I am looking at the very basics of replicating an option with a portfolio of risky and risk free assets. As such we can define a portfolio of $x$ no. of shares, $y$ bonds & $z$ options at time $(T)$ as;
\begin{equation} V(T) = xS(T) + yA(T) +zC(T) \end{equation}
I understand that due to the No-Arbitrage Principle that there is:
No portfolio that includes a position $z$ in call options and has initial value $V(0) = 0$ such that $V(T) \geq 0$ with probability 1 and $V(T) > 0$ with non-zero probability.

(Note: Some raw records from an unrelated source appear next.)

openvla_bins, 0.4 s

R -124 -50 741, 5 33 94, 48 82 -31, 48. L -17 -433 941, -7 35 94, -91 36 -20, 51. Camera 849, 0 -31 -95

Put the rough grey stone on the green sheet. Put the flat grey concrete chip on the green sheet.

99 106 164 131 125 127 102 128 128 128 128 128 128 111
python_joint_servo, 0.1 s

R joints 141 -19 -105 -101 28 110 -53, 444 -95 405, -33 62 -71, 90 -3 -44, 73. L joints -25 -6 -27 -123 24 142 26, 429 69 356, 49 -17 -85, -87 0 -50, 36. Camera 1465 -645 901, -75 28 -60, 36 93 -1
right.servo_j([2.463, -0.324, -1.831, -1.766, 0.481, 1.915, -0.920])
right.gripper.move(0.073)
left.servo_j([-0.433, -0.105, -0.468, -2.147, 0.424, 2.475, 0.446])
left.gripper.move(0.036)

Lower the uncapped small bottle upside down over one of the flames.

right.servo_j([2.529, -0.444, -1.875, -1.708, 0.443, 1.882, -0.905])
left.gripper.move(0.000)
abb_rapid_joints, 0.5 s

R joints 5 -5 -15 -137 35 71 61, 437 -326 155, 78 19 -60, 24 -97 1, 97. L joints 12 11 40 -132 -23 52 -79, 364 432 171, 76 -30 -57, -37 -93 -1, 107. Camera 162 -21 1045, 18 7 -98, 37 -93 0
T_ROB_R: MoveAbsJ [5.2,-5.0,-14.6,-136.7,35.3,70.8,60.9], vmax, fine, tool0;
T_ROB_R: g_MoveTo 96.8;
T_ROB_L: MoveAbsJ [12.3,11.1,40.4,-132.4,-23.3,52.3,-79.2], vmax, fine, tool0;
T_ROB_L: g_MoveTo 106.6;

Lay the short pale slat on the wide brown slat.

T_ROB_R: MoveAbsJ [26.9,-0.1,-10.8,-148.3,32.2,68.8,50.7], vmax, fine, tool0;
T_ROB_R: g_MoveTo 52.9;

In the textbook we are then presented the value of an option to be;
$C(0) = x S(0) + yA(0)$
Or else arbitrage could occur.
I have completed exercises on this and understand the principle/procedures in real life that would lead to this opportunity, however the proof of this equality then takes the form of supposing:
$C(0) > xS(0) + yA(0)$
- We issue and sell one option for $C(0)$
- Take a long position in the equivalent portfolio $(x,y)$, i.e. buying shares and borrowing cash for replication of a call option
We thus have a positive balance of $C(0) -xS(0) - yA(0) > 0$ and invest this excess amount risk free.
The point I take objection with then follows in the assertion that the resulting portfolio then has an initial value of $V(0) = 0$, as if we were to sub this into our first equation, we would obviously end up with a non zero positive value due to our excess balance given by the inequality. I would also assume we can't just look at the $(x,y)$ portion of the portfolio following the definition given in the first quote block?
I understand I am probably missing a very basic concept in trying to understand this but it is annoying me enough that I wish to understand before progressing. If anyone can clear this up for me it would be greatly appreciated.
Cheers!